Ellen Pao, Reset: My Fight for Inclusion and Lasting Change (2017).
“Pao sued a powerhouse Silicon Valley venture capital firm, calling out workplace
discrimination and retaliation against women and other underrepresented groups. Her
suit rocked the tech world—and exposed its toxic culture and homogeneity.” From
www.ellenkpao.com/reset.
Marianne Jennings, Seven Signs of Ethical Collapse: How to Spot Moral Meltdowns in Companies...before It's Too Late (2006).
Jennings identifies seven common threads in business that cause good people to act
unethically: (1) pressure to maintain numbers, (2) fear and silence, (3) young ‘uns and a
bigger-than-life CEO, (4) a weak board of directors, (5) conflicts of interest overlooked or
unaddressed, (6) innovation like no other company and (7) goodness in some areas
atones for evil in others.
Margaret O’Mara, The Code: Silicon Valley and the Remaking of America (2019).

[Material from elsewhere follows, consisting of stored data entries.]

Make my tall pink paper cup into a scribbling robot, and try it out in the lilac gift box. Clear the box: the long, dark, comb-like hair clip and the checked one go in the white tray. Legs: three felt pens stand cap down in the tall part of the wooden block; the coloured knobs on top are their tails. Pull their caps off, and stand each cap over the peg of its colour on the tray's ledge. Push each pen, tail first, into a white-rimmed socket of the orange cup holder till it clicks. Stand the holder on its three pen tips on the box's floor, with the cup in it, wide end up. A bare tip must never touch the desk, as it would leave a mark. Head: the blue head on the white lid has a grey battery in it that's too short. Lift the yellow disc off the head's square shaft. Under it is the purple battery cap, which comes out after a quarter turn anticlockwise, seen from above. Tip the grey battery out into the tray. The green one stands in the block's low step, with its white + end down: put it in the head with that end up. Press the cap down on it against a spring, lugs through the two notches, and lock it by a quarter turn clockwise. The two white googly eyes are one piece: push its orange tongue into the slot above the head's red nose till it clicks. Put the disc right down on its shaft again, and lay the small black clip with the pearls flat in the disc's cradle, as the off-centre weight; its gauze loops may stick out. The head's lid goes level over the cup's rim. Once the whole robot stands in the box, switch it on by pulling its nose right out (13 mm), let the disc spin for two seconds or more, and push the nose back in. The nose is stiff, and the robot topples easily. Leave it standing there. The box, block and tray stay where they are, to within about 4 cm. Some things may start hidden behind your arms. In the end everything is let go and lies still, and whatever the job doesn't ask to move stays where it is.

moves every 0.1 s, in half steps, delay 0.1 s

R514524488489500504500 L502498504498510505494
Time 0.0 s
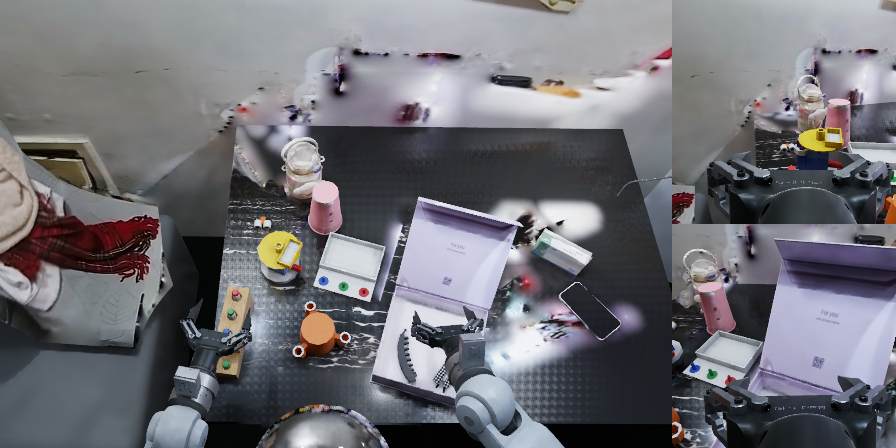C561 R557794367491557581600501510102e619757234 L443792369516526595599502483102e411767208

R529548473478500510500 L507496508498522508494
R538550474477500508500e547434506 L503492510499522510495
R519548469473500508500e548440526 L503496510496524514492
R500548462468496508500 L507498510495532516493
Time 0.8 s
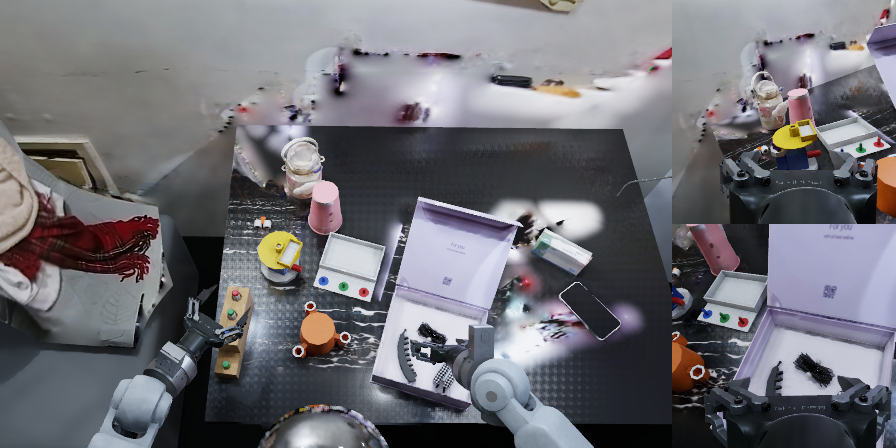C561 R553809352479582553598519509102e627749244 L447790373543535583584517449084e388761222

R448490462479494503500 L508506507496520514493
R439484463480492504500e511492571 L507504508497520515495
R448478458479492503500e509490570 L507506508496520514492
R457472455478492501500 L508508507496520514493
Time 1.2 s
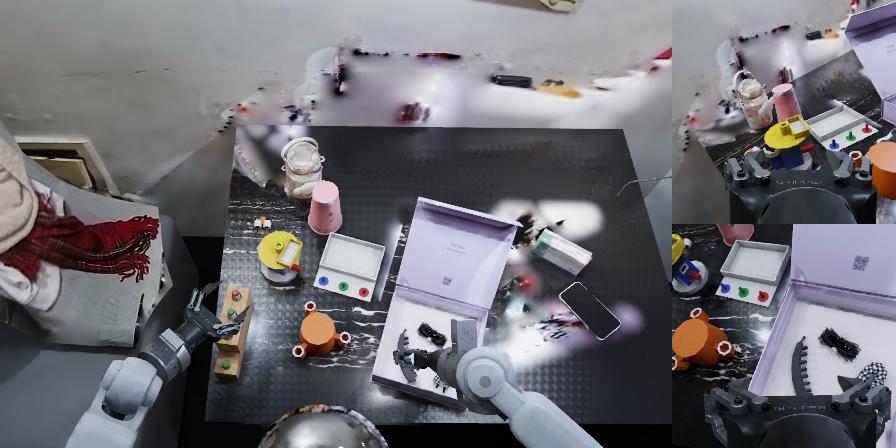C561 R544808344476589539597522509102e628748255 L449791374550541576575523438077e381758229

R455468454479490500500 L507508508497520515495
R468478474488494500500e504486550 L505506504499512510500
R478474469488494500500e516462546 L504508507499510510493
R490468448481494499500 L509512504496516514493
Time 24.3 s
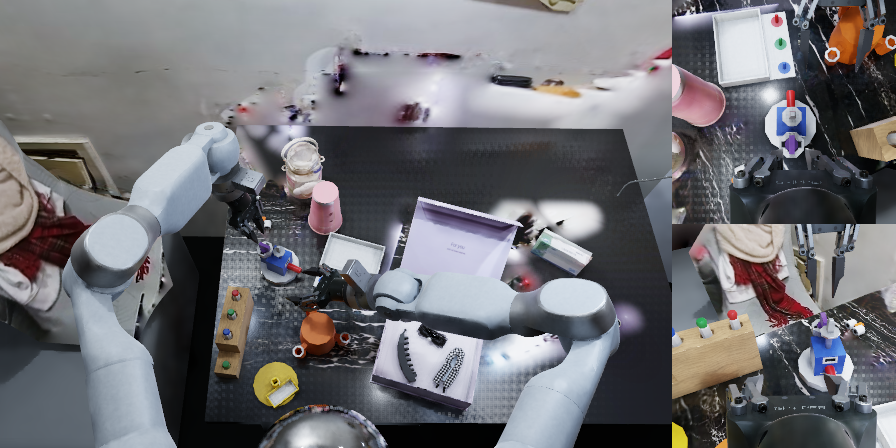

This history of Silicon Valley is the story of the entrepreneurs who built a homogeneous
community that has come to rule the world and “whose belief in its own mythology has
deepened into a collective hubris that has led to astonishing triumphs as well as
devastating second-order effects.”
James O’Toole, The Enlightened Capitalists: Cautionary Tales of Business Pioneers Who Tried to Do Well by Doing Good (2019).
O’Toole explores the paths of leaders who built profitable companies with ethical
organizational practices, from 19 th century British industrialist Robert Owen to
entrepreneur Anita Roddick of The Body Shop, by adopting business practices designed
to serve the needs of all stakeholders.